Do you see the error? Is it a big error? Does this young learner understand the task and how to solve it? What feedback should this learner receive?
This child was told that there was a multiplication error in the work. Do you agree? Is it a matter of close reading on the teacher’s part? What feedback do we hope for to accompany the arrows shown below?
What if we exercise the art of questioning in our feedback? Compare What if you think about what happened here? to You have a multiplication error here. Which feedback will cause more action?
The score for this question was marked as 3.5/4. Losing 1/2 point for this error seems reasonable. Would losing 12.5 points also seem reasonable?

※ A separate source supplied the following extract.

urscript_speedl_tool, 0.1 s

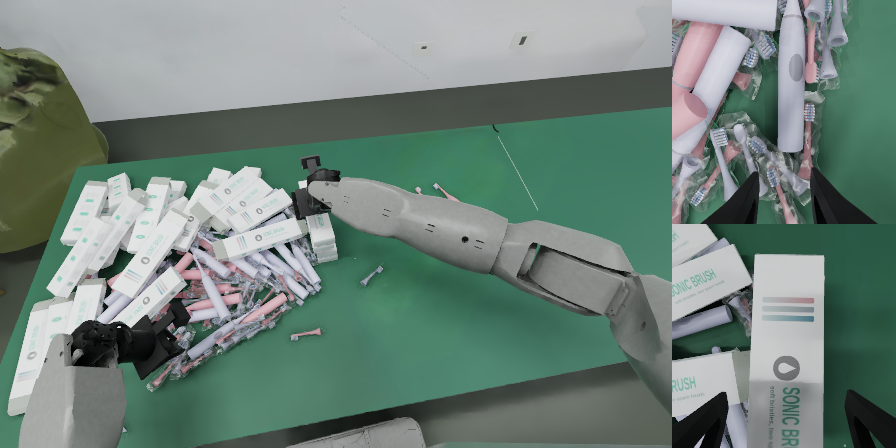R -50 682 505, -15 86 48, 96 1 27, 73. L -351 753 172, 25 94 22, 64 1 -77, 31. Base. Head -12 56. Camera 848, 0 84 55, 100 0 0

If we scale this out of 100 rather than 4, that 1/2 point become 12.5 points. Is that what we intend to do, and is it the message that we want to send?

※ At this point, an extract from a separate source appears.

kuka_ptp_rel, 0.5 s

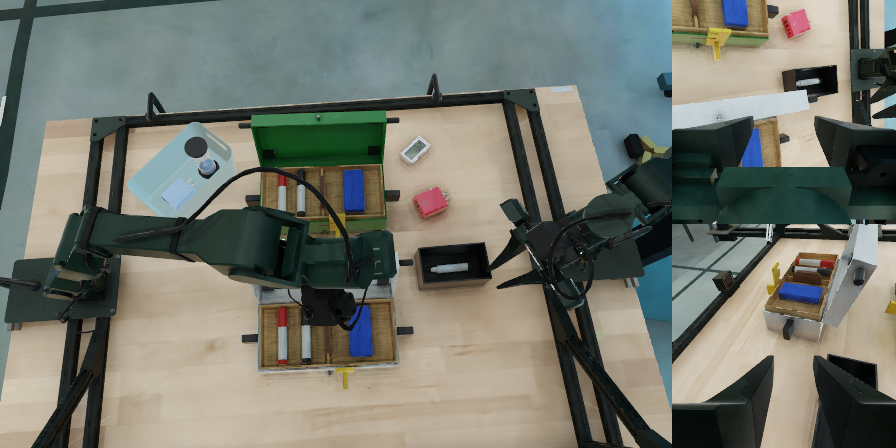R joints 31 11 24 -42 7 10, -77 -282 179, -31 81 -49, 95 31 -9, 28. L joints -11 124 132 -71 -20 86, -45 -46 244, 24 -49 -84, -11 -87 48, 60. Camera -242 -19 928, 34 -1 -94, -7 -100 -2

Now, as it happened, this was a 4 question assessment. This young learner’s questions were marked 4/4, 4/4, 3/4, and 3.5/4. In question 4, there was the addition error described above. In question 3, the learner multiplied in the first step when division should have been used. All of these points seem reasonable as long as the items each garner 4 points. However, proportionally scaled up to 100 points, the 1-point error is now a 25 point error.
How might we rethink grading and scaling? What does research tell us about translating scores between scales?
If learning is our focus and results guide our decisions, what steps do we take now?
And, how are these results guiding the decisions of our young learners?